The Drone Honey Bee

The male honey bees, the reproductive caste of the colony, develop through haploid/diploid parthenogenesis. The drones develop from haploid/ diploid unfertilized eggs produced by parthenogenesis or from diploid fertilized eggs having identical sex alleles, formed after sexual reproduction, with more probability when the queen honey bee mates with the drones of the same hives. Therefore, two types of drone honey bees, based on ploidy, are common in colonies, e.g. haploid or/and diploid. The number of drone honey bees staying in the colony varies according to protein resources and the strength of the worker honey bees. Generally, the haploid drone eggs/larvae laid by workers are removed by the nurse bee due to cannibalism. The above-mentioned eggs/larvae are marked with certain specific hormones that act as markers for cannabalic removal of the same. Further, the development of drones is influenced by colony temperature; hence overall development can be completed within 24-25 days. The purpose of drone life is to produce sperm and mate with the queen. The queen attracts the drone's honey bees toward herself with pheromones 9-ODA, 9-HDA and 10 HDA. The drone number and fertility depend upon the colony's environmental conditions, genomic possession and available food in the colony. The specific chapter provides deep insight into the development of drones, the biology of drones, the reproductive system, and the mating behaviour of particular castes. Subsequent chapters highlight morphometric characteristics of drones, development, mating, reproduction and artificial drone production.
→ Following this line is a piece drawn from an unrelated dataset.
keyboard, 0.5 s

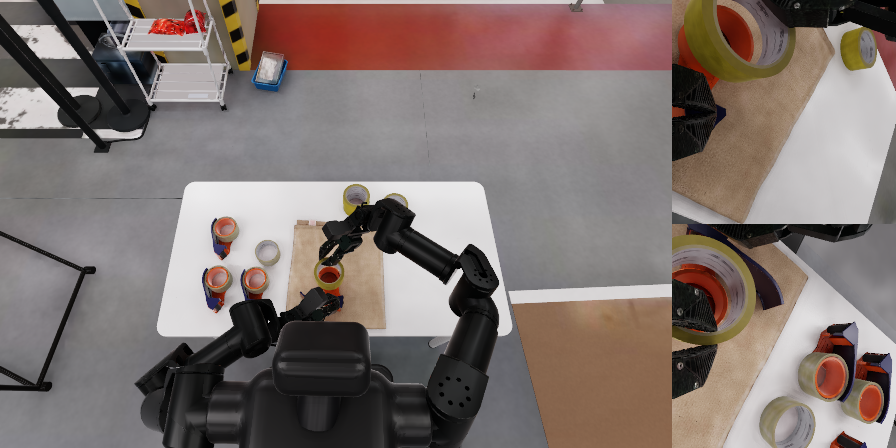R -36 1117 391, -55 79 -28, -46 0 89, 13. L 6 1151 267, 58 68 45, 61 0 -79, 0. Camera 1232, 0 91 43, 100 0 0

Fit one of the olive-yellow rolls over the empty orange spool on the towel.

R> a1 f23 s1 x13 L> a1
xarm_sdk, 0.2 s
The Drone caste exhibits specific diagnostic morphometric characteristics that facilitate its differentiation from other colony castes. Drone formation gets completed in about 24-25 days, with the first ten days in an open cell and the final 14 days under capped conditions. Furthermore, the drone caps are convex in shape. The Drone egg is measured about 1.49±0.12 (range 1.12–1.85) mm, the width is 0.35±0.02 (range 0.30–0.40) mm, and the volume is 0.10±0.02 (range 0.06–0.15) cubic mm. After hatching for the first three days, the larval weight is 0.11 mg, the 7th-day-old larva is 120 mg, 11th-day-old larva reaches a weight of 350 mg. An adult has a mean body length of about 1.5 cm. Further, the drone character varies as per ecological conditions, species, genotype, and other environmental conditions.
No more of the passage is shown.